In Malaysia, continuing public protest has delayed the opening of a rare earth refinery plant by Australia’s Lynas Corporation in Gebeng, Kuantan. The plant, originally scheduled to start operating last year, would be the largest of its kind in the world. The plan is to process lanthanide ore shipped in from Mount Weld Mine, in Western Australia.
 
A temporary operating licence (TOL) granted last year has been suspended by the authorities. “We need the TOL as fast as possible to prove this plant is safe,” says Lynas Malaysia’s Managing Director Mashal Ahmad. Despite the widespread public protest in the wake of the Buket Merah disaster, Ahmad is confident that Lynas will eventually get the go-ahead for the plant.
 
Asked why the Gebeng site was chosen, Ahmad refers to the problem of water supply for refinery plants in Western Australia. “Even in Perth, it is very difficult to get sufficient amounts of water. The water in the region comes from desalination plants,” he explains. “Water is expensive in Western Australia.
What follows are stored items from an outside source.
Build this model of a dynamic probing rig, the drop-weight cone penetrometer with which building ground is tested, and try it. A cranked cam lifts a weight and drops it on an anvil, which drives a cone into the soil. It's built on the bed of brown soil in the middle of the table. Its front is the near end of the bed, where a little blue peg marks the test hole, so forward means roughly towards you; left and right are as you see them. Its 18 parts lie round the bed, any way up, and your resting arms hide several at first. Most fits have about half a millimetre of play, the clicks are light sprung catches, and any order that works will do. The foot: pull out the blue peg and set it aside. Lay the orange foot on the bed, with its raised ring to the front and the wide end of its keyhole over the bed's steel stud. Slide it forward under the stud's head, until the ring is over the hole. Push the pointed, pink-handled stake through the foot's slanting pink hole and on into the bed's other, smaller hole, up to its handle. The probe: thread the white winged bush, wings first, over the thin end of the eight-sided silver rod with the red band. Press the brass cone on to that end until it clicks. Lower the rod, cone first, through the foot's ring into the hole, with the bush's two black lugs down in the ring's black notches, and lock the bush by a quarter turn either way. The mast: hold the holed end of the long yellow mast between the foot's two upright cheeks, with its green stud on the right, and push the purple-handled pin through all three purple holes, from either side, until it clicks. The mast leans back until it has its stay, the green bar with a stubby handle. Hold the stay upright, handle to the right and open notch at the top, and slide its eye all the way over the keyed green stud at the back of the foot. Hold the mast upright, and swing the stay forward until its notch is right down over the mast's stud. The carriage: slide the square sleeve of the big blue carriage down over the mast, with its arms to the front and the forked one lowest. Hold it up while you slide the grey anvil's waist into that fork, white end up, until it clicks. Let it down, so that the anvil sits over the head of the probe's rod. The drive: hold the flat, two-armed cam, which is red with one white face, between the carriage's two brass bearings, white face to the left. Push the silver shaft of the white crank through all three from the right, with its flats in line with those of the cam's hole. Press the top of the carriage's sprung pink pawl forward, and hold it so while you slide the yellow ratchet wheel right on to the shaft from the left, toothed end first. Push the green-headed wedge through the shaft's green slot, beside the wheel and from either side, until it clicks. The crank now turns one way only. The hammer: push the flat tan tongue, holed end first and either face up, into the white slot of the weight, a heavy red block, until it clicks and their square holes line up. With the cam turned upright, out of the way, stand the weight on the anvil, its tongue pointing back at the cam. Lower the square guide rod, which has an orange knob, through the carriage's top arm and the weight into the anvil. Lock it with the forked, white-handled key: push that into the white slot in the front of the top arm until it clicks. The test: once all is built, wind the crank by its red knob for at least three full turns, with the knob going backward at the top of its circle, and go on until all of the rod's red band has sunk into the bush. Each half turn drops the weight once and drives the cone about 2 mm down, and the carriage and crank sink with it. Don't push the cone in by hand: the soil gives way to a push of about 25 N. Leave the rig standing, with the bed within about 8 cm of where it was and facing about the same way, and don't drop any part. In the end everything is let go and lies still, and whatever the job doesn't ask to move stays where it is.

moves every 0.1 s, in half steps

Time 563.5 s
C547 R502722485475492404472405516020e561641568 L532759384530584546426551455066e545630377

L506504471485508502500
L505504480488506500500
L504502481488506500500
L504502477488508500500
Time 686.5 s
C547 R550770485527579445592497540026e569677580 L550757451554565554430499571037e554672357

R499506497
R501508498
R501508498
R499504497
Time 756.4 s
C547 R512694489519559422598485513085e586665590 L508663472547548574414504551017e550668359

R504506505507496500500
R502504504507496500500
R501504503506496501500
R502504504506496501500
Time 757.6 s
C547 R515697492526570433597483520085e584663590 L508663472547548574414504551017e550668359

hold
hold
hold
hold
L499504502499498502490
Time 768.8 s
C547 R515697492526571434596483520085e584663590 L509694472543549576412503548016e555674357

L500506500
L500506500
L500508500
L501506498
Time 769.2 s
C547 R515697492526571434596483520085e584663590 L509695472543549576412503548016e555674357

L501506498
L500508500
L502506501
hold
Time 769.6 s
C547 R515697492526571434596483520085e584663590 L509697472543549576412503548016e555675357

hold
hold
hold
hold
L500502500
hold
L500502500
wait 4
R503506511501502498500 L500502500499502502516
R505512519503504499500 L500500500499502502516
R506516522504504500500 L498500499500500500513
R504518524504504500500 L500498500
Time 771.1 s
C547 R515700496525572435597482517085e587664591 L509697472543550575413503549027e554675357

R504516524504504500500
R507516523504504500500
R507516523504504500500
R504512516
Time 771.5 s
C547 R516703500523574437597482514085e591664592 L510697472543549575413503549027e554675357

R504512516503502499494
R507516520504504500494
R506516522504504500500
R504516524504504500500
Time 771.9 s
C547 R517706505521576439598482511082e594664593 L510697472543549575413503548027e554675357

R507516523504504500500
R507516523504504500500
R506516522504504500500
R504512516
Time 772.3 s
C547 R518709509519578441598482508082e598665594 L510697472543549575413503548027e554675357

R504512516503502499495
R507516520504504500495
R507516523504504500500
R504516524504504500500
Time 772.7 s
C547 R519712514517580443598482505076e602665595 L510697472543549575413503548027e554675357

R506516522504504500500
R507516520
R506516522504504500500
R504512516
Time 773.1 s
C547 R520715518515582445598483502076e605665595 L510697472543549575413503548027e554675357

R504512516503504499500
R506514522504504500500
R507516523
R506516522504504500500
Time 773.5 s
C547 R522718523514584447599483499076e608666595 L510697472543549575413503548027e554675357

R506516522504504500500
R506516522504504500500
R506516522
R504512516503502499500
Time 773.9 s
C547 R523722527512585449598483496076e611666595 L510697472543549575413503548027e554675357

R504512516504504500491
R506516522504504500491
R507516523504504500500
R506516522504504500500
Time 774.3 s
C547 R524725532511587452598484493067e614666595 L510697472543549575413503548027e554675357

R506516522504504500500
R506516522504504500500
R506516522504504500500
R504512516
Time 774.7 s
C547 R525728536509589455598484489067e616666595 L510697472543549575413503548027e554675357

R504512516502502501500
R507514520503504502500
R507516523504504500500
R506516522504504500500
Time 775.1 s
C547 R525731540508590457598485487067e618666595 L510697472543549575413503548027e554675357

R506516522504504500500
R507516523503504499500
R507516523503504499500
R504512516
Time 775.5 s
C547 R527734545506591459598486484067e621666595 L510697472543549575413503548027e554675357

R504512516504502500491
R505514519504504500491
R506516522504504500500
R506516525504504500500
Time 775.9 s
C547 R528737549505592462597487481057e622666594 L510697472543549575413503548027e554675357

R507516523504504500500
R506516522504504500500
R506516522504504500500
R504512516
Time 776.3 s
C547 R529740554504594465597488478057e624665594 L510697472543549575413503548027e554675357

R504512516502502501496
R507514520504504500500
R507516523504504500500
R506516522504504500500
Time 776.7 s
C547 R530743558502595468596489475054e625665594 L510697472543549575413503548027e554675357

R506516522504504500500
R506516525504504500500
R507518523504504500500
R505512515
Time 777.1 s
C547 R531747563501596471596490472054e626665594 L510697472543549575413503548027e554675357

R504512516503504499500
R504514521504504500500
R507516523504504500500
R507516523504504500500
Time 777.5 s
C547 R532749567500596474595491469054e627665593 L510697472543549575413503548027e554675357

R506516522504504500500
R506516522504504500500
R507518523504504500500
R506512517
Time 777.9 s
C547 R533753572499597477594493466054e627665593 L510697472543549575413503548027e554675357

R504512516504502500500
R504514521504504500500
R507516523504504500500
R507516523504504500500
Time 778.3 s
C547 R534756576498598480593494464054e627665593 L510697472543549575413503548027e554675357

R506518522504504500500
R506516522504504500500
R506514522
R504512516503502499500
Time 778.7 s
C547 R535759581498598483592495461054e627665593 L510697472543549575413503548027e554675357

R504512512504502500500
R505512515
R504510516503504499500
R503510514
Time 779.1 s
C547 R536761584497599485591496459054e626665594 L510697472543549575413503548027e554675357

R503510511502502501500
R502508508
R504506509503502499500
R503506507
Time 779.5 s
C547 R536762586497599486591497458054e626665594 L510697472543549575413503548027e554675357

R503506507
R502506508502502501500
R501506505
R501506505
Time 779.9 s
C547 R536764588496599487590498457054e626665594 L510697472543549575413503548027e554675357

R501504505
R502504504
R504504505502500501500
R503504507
It would not be economical to build the plant there. But there is water in Kuantan.”
 
Another argument in favour of a Malaysian plant that Lynus have persistently put forward is that it would provide the country with a local rare earth source for its burgeoning high-tech industry. However, one aspect that Lynus representatives prefer not to refer to is the much tighter environmental regulations that a refinery plant would be subject to in Australia.
 
Occupational health and safety specialist Dr. T. Jayabalan heavily objects to the new Gebeng plant, referring to toxic waste that can travel for miles in winds. “It creates a path of harm,” he says. “And people are unaware what this harm is.”
 
Obviously, governments imposing tough regulations on mining and processing operations can at least help stem the spread of wildcat mines and their disastrous effects. But state intervention is no ultimate guarantee that pollution will be prevented, as the long history of the Buket Merah disaster shows.
 
Wherever the optimum locations for the world’s chief sources of rare earths turn out to be in the end, the prospect of green energy technologies becoming widespread in the industrialised countries at the expense of the environment and people’s health elsewhere seems rather worrying. And it seems ironic that the waste from processing input for the new technologies could serve the revival of one of the very technologies they were supposed to render obsolete: nuclear power.